Thomas. M. K., Singh, P. & Klopfenstein, K. (2015). Arts education and the high school dropout problem. Journal of Cultural Economics, 39 (4): 327-339

Abstract:

High school dropout is a significant public education problem in the United States. The associated costs of high school dropout are high and are born predominately by low-income and minority students, and to an extent, society at large. Promising interventions often center on student engagement. Arts education advocates believe quality education in the arts can engage at-risk students in ways other subjects cannot and may be an important tool in high school dropout prevention. Although some studies point to lower dropout rates, the majority do not follow a large student sampling over time or account for student and school characteristics expected to influence a student’s educational path. This study fills this gap in the current literature by tracking approximately 175,000 first-time 9th graders for 5 years using survival analysis with longitudinal administrative data from the University of Texas, Dallas Education Research Center.

Key Findings:

Cumulative credits in the arts are consistently associated with reduced dropout, even after controlling for prior student achievement and contemporaneous course completion in core subjects.

Students who have not earned a full credit in the arts face an increased risk of dropping out of high school at every year during the study.

Students at lowest risk of high school dropout are those that chose to study the arts more intensely and have moved beyond the one-credit graduation requirement.

Significance of the Findings:

The findings provide evidence that the arts are a potential lever in education reform. Despite the inability to make causal claims, the findings reveal an arts participation effect after controlling for student and school characteristics and employing rigorous statistical methods. While the risk of dropping out diminishes substantially once the student and school characteristics available in the data has been controlled, it does not disappear. Including the arts in required coursework as an intervention strategy may reduce the dropout rate in at-risk populations.

Methodology:

The study tracked approximately 175,000 first-time 9th graders for 5 years using survival analysis with longitudinal administrative data from the University of Texas, Dallas Education Research Center. Students from magnet or charter schools as well as those without the 8th-grade Texas Assessment of Knowledge and Skills scores were excluded from the study. The arts are defined in this study as the aggregate of courses in visual arts, music, theater, and dance.

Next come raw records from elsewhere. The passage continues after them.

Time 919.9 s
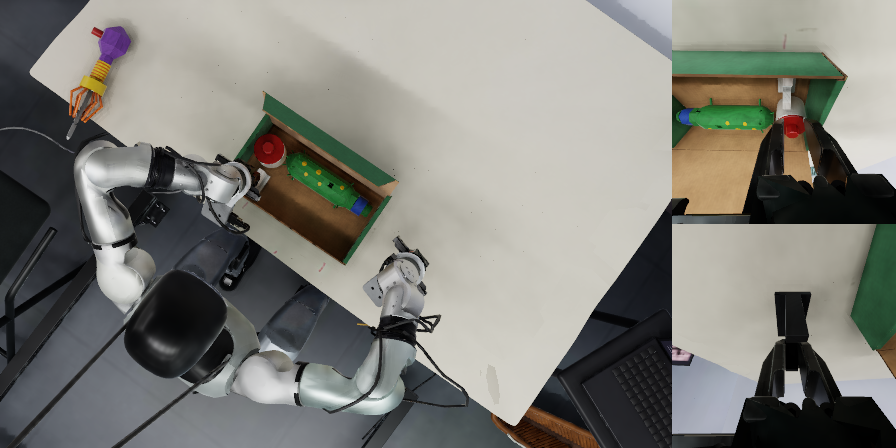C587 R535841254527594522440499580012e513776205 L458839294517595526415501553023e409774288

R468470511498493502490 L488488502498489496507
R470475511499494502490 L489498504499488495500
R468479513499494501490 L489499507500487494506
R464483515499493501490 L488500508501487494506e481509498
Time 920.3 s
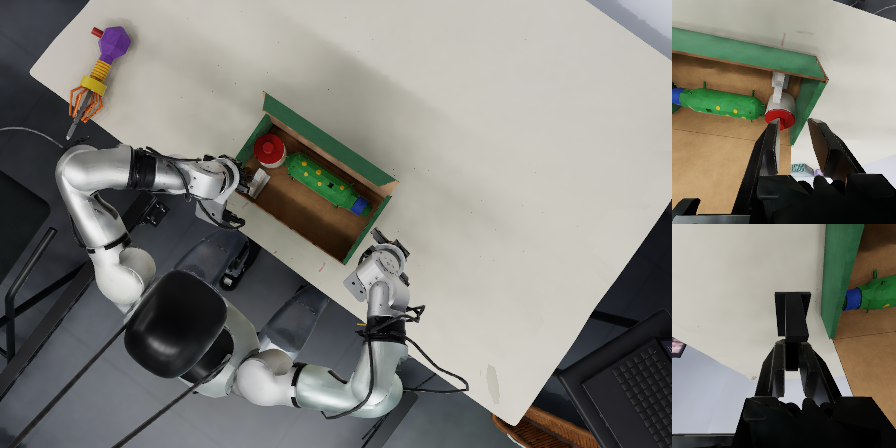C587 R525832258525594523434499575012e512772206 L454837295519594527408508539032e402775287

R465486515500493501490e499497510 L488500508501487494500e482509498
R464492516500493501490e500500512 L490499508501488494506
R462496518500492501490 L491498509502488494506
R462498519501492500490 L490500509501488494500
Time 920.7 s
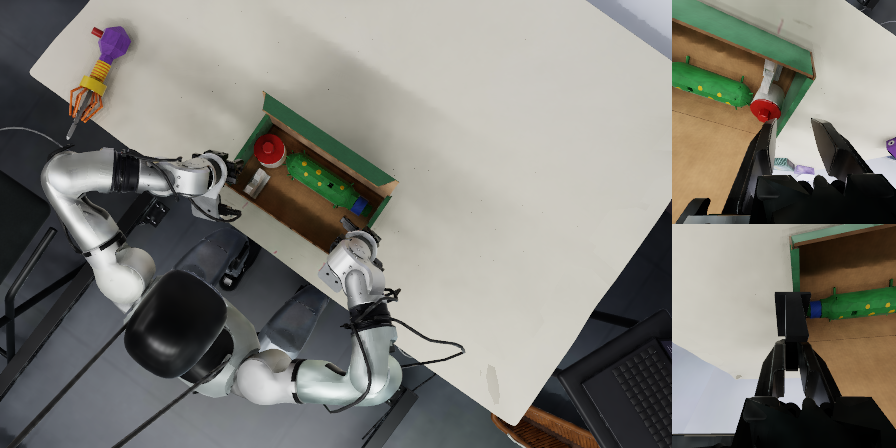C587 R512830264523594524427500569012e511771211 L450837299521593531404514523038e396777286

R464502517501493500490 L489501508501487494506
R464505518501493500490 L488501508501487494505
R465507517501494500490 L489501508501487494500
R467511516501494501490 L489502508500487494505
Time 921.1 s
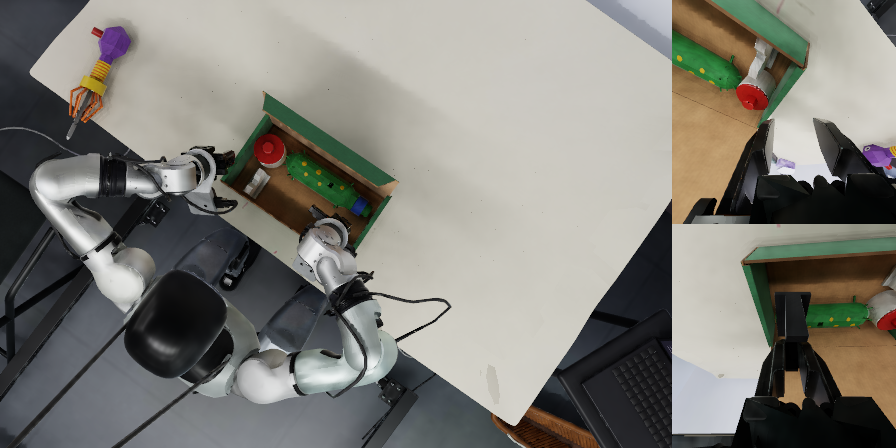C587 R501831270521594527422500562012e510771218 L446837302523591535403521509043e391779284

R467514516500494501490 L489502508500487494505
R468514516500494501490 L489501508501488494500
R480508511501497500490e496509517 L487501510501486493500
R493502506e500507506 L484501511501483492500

Limitations of the Research:

While selection bias at the school level was addressed in the model, the selection bias of the students who choose to enroll in arts courses while in high school was not. The arts students in the cohort followed tended to be higher-income, non-minority students attending high school with few low-income students. While the data allows control for a wide set of student and school characteristics expected to influence both arts enrollment and the decision to drop out of high school, it is likely that a student’s decision to take an arts course is at least partly explained by information not available to researchers in a state education database.

Questions to Guide New Research:

What are the isolated salient conditions under which in-school arts participation can reduce dropout?

How does a student’s choice in an arts class affect the dropout rate?